Pages

10.22.2011

Rukun Nikah: Saksi

Sebuah pernikahan tidak sah bila tidak disaksikan oleh saksi yang memenuhi syarat. Maka sebuah pernikahan sirri yang tidak disaksikan jelas diharamkan dalam Islam. Dalilnya secara syar’i disebutkan oleh Khalifah Umar RA.

Dari Abi Zubair Al-Makki bahwa Umar bin Al-Khattab RA ditanya tentang menikah yang tidak disaksikan kecuali oleh seorang laki-laki dan seorang wanita. Maka beliau berkata :

Ini adalah nikah sirr, aku tidak membolehkannya. Bila kamu menggaulinya pasti aku rajam. (Riwayat Malik dalam Al-Muwqaththo')

1. Syarat Saksi
Mirip dengan syarat sebagai wali, untuk bisa dijadikan sebagai saksi, maka seseorang harus memiliki kriteria antara lain :
* 'Adalah (Adil), ini adalah syarat yang mutlaq dalam sebuah persaksian pernikahan. Sebab dalilnya menyebutkan bahwa saksi itu harus adil sebagaimana teks hadits. Yang dimaksud 'adalah (adil) adalah orang yang bebas dari dosa-dosa besar seperti zina, syirik, durhaka kepada orang tua, minum khamar dan sejenisnya. Selain itu seorang yang adil adalah orang yang menjauhi perbuatan dosa-dosa kecil secara ghalibnya. Termasuk orang yang makan riba (rentenir) dan yang sering bertransaksi dengan akad-akad ribawi, dianggap tidak adil dan tentunya tidak sah sebagai seorang saksi.
* Minimal Dua Orang, jumlah ini adalah jumlah minimal yang harus ada. Bila hanya ada satu orang, maka tidak mencukupi syarat kesaksian pernikahan yang sah. Sebab demikianlah teks hadits menyebutkan bahwa harus ada 2 (dua) orang saksi yang adil. Namun itu hanyalah syarat minimal. Sebaiknya yang menjadi saksi lebih banyak, sebab nilai 'adalah di masa sekarang ini sudah sangat kecil dan berkurang.
* Beragama Islam, kedua orang saksi itu haruslah beragama Islam, bila salah satunya kafir atau dua-duanya, maka akad itu tidak sah
* Berakal, maka seorang yang kurang waras atau idiot atau gila tidak sah bila menjadi saksi sebuah pernikahan
* Baligh, maka seorang anak kecil yang belum pernah bermimpi atau belum baligh, tidak sah bila menjadi saksi.
* Merdeka, maka seorang budak tidak sah bila mejadi saksi sebuah pernikahan.
* Laki-laki, maka kesaksian wanita dalam pernikahan tidak sah. Bahkan meski dengan dua wanita untuk penguat, khusus dalam persaksian pernikahan, kedudukan laki-laki dalam sebuah persaksian tidak bisa digantikan dengan dua wanita.

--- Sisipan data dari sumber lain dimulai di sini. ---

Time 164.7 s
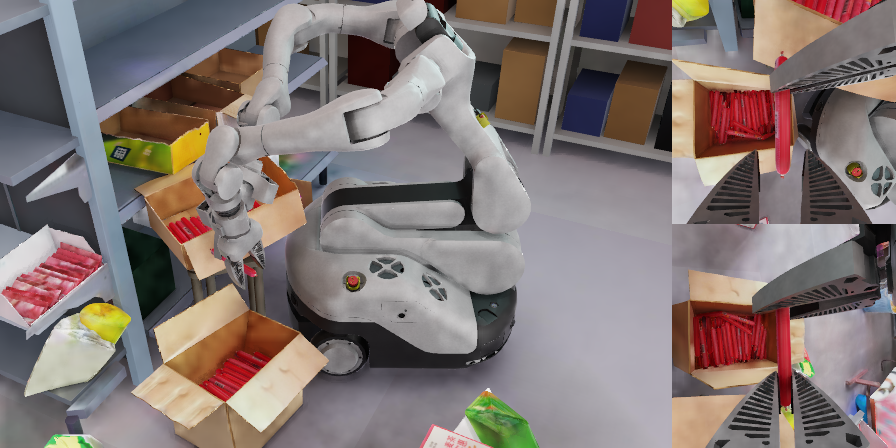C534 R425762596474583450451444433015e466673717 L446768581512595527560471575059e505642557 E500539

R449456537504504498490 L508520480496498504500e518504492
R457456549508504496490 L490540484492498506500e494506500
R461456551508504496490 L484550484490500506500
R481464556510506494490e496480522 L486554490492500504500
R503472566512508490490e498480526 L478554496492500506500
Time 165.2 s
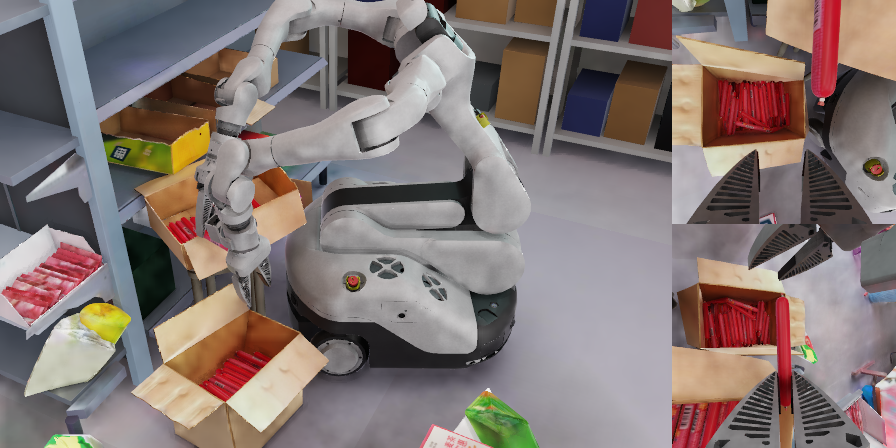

Abu Ubaid meriwayatkan dari Az-Zuhri berkata, "Telah menjadi sunnah Rasulullah SAW bahwa tidak diperkenankan persaksian wanita dalam masalah hudud, nikah dan talaq.

Namun mazhab Hanafiyah mengatakan bahwa bila jumlah wanita itu dua orang, maka bisa menggantikan posisi seorang laki-laki seperti yang disebutkan dalam Al-Quran:

...Jika tak ada dua orang lelaki, maka seorang lelaki dan dua orang perempuan dari saksi-saksi yang kamu ridhai, supaya jika seorang lupa maka yang seorang mengingatkannya.... (QS. Al-Baqarah : 282)

2. Saksi Yang Diminta Merahasiakan Akad Nikah
Dalam kasus tertentu, untuk menutupi rahasia sering kali sebuah pernikahan itu disaksikan oleh orang tertentu, namun kepada para saksi diminta untuk merahasiakan pernikahan itu.

Dalam masalah ini, para ulama mengatakan bahwa akad nikah itu hukumnya sah, namun dengan karahah (dibenci). Sebab tujuan utama dari adanya persaksian itu tidak lain adalah untuk mengumumkan. Maka meski akad itu sah namun tetap tidak dianjurkan. Demikianlah sikap Umar RA, As-Sya'bi, Nafi', dan 'Urwah.

Sedangkan dalam pandangan Imam Malik, pernikahan yang saksinya merahasiakan apa yang disaksikan itu harus dipisahkan dengan talak. Dan tidak dibenarkan untuk menyaksikan pernikahan bisa saksinya dilarang memberitahu pihak lain. Bila terlanjur menggaulinya, maka harus diserahkan maharnya. Namun kedua saksi itu tidak dihukum. Demikian riwayat Wahab sebagaimana tertera dalam Fiqhus Sunnah (2/169).